The Creativity Hubs funding program was developed by the Office of the Vice Chancellor for Research to assemble teams of researchers from diverse disciplines who join together to tackle major societal challenges and leverage additional support from external sponsors.

“The Creativity Hubs is the signature intramural program of the Office of the Vice Chancellor for Research and has yielded amazing results,” said Interim Vice Chancellor for Research Penny Gordon-Larsen. “I can attest to this award’s ability to stimulate exciting new research and promote collaboration and research growth at Carolina.
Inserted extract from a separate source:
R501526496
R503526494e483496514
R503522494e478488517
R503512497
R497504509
I am truly looking forward to following this team’s progress as they innovate in data science to propel new biological discovery through biologically-inspired AI in the yeast model system with promise of extension to other model systems and eventually to humans.”

To date, winning Creativity Hubs projects have stimulated exciting results and tens of millions in extramural funding. Through this award, the AIxB team is eligible for $500,000 in continued funding from the Office of the Vice Chancellor for Research to execute its project over the next two years.

Creativity Hubs awardees are guaranteed proposal development assistance from the Office of Research Development to pursue large-scale, follow-on awards that build from the program’s funding. The office also works with finalist teams not selected to further develop their projects and connect them to other funding opportunities.